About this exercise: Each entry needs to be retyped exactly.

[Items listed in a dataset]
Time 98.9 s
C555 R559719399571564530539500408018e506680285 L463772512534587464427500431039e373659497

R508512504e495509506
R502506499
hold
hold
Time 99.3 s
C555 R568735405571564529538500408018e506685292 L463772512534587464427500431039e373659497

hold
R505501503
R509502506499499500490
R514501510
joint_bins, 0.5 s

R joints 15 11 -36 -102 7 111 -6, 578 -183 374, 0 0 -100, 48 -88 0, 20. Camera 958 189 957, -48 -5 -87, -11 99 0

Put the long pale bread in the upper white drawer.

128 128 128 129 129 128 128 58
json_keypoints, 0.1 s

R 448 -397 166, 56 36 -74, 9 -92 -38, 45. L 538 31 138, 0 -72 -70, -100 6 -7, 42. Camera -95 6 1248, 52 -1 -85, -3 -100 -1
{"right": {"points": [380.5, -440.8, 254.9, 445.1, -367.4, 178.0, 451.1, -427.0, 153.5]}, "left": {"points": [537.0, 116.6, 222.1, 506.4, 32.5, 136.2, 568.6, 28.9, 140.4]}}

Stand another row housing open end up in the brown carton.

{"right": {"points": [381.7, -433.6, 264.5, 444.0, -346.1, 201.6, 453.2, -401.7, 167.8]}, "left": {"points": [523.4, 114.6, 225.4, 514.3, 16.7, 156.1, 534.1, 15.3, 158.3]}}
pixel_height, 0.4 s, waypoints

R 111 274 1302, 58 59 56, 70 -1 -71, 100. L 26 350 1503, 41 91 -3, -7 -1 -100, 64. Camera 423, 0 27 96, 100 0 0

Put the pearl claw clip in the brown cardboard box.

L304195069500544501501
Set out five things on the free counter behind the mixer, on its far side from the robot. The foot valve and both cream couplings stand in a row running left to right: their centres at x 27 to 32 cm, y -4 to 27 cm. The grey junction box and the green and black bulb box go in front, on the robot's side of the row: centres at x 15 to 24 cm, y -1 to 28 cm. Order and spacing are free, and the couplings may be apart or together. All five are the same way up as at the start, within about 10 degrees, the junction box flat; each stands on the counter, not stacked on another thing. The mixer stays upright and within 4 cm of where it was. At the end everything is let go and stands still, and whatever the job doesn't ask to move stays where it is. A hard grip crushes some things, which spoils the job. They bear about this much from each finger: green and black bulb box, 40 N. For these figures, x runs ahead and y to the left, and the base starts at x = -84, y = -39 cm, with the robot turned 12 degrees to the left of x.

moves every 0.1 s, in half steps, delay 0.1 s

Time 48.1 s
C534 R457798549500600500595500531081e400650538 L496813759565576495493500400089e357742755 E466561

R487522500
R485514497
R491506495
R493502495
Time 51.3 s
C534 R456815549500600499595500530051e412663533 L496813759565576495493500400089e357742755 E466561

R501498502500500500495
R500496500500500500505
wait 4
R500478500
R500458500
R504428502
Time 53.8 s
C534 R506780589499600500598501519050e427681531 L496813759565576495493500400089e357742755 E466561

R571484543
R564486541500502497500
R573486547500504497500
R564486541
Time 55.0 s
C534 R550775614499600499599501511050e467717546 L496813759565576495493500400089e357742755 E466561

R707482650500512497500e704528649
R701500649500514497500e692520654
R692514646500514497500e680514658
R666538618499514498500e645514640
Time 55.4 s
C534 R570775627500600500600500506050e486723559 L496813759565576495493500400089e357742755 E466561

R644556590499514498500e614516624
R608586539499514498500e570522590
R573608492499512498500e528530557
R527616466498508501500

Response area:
Time 98.9 s
C555 R559719399571564530539500408018e506680285 L463772512534587464427500431039e373659497

R508512504e495509506
R502506499
hold
hold
Time 99.3 s
C555 R568735405571564529538500408018e506685292 L463772512534587464427500431039e373659497

hold
R505501503
R509502506499499500490
R514501510
joint_bins, 0.5 s

R joints 15 11 -36 -102 7 111 -6, 578 -183 374, 0 0 -100, 48 -88 0, 20. Camera 958 189 957, -48 -5 -87, -11 99 0

Put the long pale bread in the upper white drawer.

128 128 128 129 129 128 128 58
json_keypoints, 0.1 s

R 448 -397 166, 56 36 -74, 9 -92 -38, 45. L 538 31 138, 0 -72 -70, -100 6 -7, 42. Camera -95 6 1248, 52 -1 -85, -3 -100 -1
{"right": {"points": [380.5, -440.8, 254.9, 445.1, -367.4, 178.0, 451.1, -427.0, 153.5]}, "left": {"points": [537.0, 116.6, 222.1, 506.4, 32.5, 136.2, 568.6, 28.9, 140.4]}}

Stand another row housing open end up in the brown carton.

{"right": {"points": [381.7, -433.6, 264.5, 444.0, -346.1, 201.6, 453.2, -401.7, 167.8]}, "left": {"points": [523.4, 114.6, 225.4, 514.3, 16.7, 156.1, 534.1, 15.3, 158.3]}}
pixel_height, 0.4 s, waypoints

R 111 274 1302, 58 59 56, 70 -1 -71, 100. L 26 350 1503, 41 91 -3, -7 -1 -100, 64. Camera 423, 0 27 96, 100 0 0

Put the pearl claw clip in the brown cardboard box.

L304195069500544501501
Set out five things on the free counter behind the mixer, on its far side from the robot. The foot valve and both cream couplings stand in a row running left to right: their centres at x 27 to 32 cm, y -4 to 27 cm. The grey junction box and the green and black bulb box go in front, on the robot's side of the row: centres at x 15 to 24 cm, y -1 to 28 cm. Order and spacing are free, and the couplings may be apart or together. All five are the same way up as at the start, within about 10 degrees, the junction box flat; each stands on the counter, not stacked on another thing. The mixer stays upright and within 4 cm of where it was. At the end everything is let go and stands still, and whatever the job doesn't ask to move stays where it is. A hard grip crushes some things, which spoils the job. They bear about this much from each finger: green and black bulb box, 40 N. For these figures, x runs ahead and y to the left, and the base starts at x = -84, y = -39 cm, with the robot turned 12 degrees to the left of x.

moves every 0.1 s, in half steps, delay 0.1 s

Time 48.1 s
C534 R457798549500600500595500531081e400650538 L496813759565576495493500400089e357742755 E466561

R487522500
R485514497
R491506495
R493502495
Time 51.3 s
C534 R456815549500600499595500530051e412663533 L496813759565576495493500400089e357742755 E466561

R501498502500500500495
R500496500500500500505
wait 4
R500478500
R500458500
R504428502
Time 53.8 s
C534 R506780589499600500598501519050e427681531 L496813759565576495493500400089e357742755 E466561

R571484543
R564486541500502497500
R573486547500504497500
R564486541
Time 55.0 s
C534 R550775614499600499599501511050e467717546 L496813759565576495493500400089e357742755 E466561

R707482650500512497500e704528649
R701500649500514497500e692520654
R692514646500514497500e680514658
R666538618499514498500e645514640
Time 55.4 s
C534 R570775627500600500600500506050e486723559 L496813759565576495493500400089e357742755 E466561

R644556590499514498500e614516624
R608586539499514498500e570522590
R573608492499512498500e528530557
R527616466498508501500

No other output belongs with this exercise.